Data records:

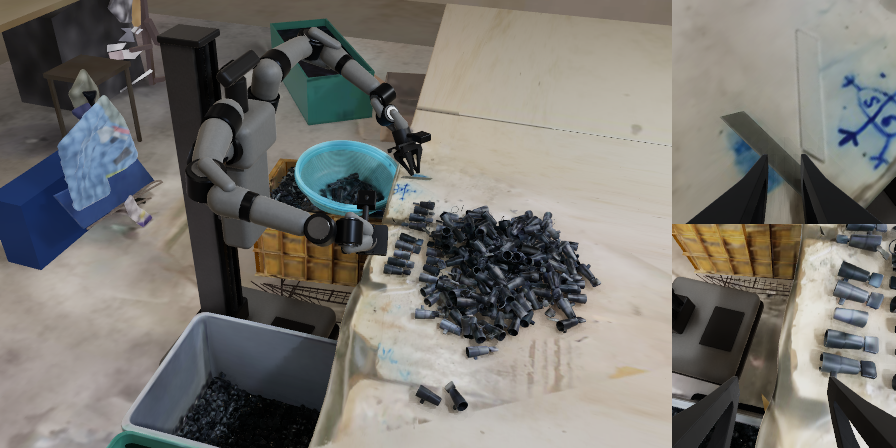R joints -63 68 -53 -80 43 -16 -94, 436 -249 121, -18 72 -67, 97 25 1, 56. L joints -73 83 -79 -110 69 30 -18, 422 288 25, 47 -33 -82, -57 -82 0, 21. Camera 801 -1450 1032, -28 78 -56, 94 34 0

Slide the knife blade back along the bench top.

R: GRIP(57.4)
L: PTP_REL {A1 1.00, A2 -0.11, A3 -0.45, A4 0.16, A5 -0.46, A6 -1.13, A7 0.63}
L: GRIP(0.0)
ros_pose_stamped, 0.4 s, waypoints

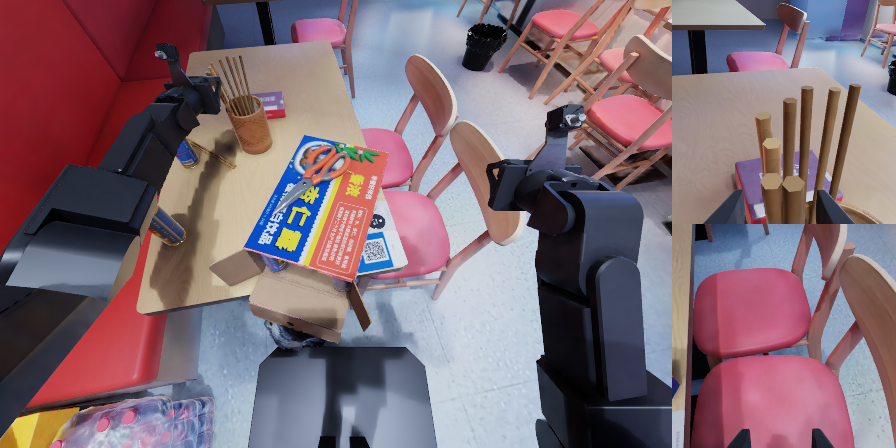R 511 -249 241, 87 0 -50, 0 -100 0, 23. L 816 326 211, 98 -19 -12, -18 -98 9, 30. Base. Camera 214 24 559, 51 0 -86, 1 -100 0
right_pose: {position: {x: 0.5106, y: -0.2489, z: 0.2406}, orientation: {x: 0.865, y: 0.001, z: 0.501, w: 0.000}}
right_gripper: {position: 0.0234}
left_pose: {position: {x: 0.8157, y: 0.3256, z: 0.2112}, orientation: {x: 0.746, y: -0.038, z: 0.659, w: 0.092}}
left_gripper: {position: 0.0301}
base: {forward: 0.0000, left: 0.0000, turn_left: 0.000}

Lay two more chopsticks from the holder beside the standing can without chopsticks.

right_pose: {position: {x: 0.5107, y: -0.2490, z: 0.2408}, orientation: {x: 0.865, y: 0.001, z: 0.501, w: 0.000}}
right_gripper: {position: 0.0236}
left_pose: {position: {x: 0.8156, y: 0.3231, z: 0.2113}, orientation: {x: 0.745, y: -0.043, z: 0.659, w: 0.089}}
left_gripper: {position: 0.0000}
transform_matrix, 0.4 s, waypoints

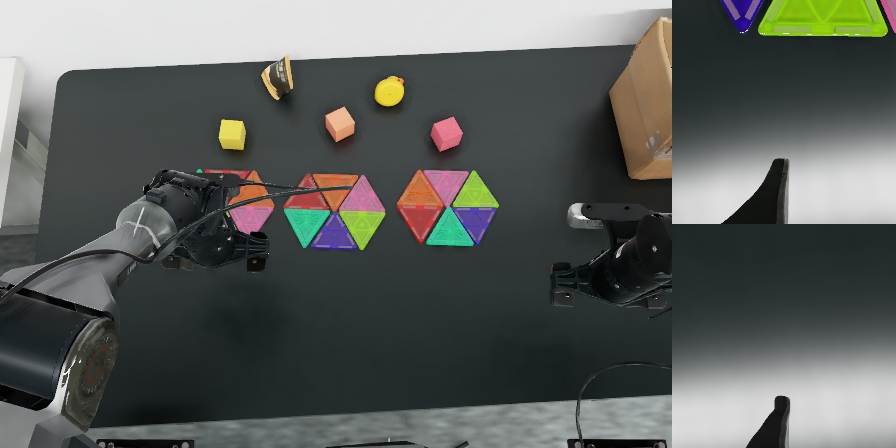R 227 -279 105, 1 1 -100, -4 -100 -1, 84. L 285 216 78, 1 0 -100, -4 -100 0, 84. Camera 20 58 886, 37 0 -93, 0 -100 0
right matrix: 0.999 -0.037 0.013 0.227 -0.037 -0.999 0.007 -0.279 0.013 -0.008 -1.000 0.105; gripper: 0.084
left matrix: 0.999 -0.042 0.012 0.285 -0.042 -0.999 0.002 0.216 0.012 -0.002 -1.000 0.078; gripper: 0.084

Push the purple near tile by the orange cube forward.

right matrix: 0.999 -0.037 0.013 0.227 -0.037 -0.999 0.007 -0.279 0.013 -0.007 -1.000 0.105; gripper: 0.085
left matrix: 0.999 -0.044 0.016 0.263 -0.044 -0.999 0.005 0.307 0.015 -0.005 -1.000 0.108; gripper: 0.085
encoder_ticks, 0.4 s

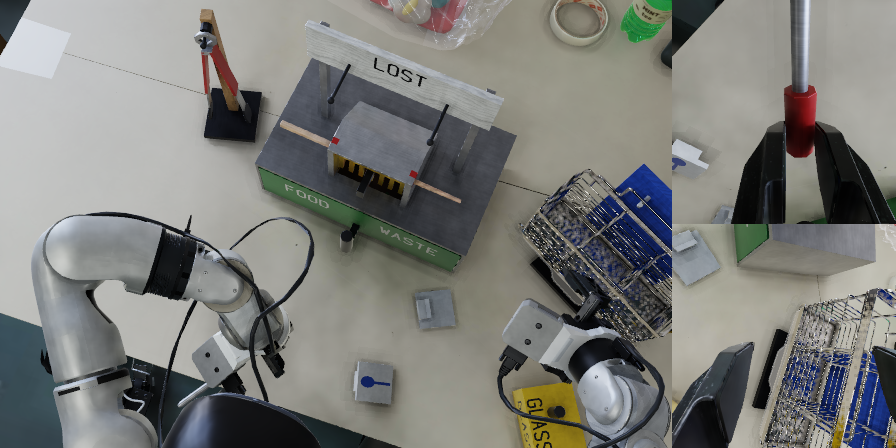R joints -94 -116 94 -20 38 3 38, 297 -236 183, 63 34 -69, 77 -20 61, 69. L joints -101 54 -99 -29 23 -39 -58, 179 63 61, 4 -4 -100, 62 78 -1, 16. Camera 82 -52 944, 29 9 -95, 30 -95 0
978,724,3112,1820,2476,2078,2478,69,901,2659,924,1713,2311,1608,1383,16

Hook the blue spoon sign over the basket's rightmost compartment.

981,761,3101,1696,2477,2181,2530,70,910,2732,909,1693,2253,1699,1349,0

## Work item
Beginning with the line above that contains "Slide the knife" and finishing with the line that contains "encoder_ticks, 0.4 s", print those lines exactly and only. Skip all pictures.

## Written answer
Slide the knife blade back along the bench top.

R: GRIP(57.4)
L: PTP_REL {A1 1.00, A2 -0.11, A3 -0.45, A4 0.16, A5 -0.46, A6 -1.13, A7 0.63}
L: GRIP(0.0)
ros_pose_stamped, 0.4 s, waypoints

R 511 -249 241, 87 0 -50, 0 -100 0, 23. L 816 326 211, 98 -19 -12, -18 -98 9, 30. Base. Camera 214 24 559, 51 0 -86, 1 -100 0
right_pose: {position: {x: 0.5106, y: -0.2489, z: 0.2406}, orientation: {x: 0.865, y: 0.001, z: 0.501, w: 0.000}}
right_gripper: {position: 0.0234}
left_pose: {position: {x: 0.8157, y: 0.3256, z: 0.2112}, orientation: {x: 0.746, y: -0.038, z: 0.659, w: 0.092}}
left_gripper: {position: 0.0301}
base: {forward: 0.0000, left: 0.0000, turn_left: 0.000}

Lay two more chopsticks from the holder beside the standing can without chopsticks.

right_pose: {position: {x: 0.5107, y: -0.2490, z: 0.2408}, orientation: {x: 0.865, y: 0.001, z: 0.501, w: 0.000}}
right_gripper: {position: 0.0236}
left_pose: {position: {x: 0.8156, y: 0.3231, z: 0.2113}, orientation: {x: 0.745, y: -0.043, z: 0.659, w: 0.089}}
left_gripper: {position: 0.0000}
transform_matrix, 0.4 s, waypoints

R 227 -279 105, 1 1 -100, -4 -100 -1, 84. L 285 216 78, 1 0 -100, -4 -100 0, 84. Camera 20 58 886, 37 0 -93, 0 -100 0
right matrix: 0.999 -0.037 0.013 0.227 -0.037 -0.999 0.007 -0.279 0.013 -0.008 -1.000 0.105; gripper: 0.084
left matrix: 0.999 -0.042 0.012 0.285 -0.042 -0.999 0.002 0.216 0.012 -0.002 -1.000 0.078; gripper: 0.084

Push the purple near tile by the orange cube forward.

right matrix: 0.999 -0.037 0.013 0.227 -0.037 -0.999 0.007 -0.279 0.013 -0.007 -1.000 0.105; gripper: 0.085
left matrix: 0.999 -0.044 0.016 0.263 -0.044 -0.999 0.005 0.307 0.015 -0.005 -1.000 0.108; gripper: 0.085
encoder_ticks, 0.4 s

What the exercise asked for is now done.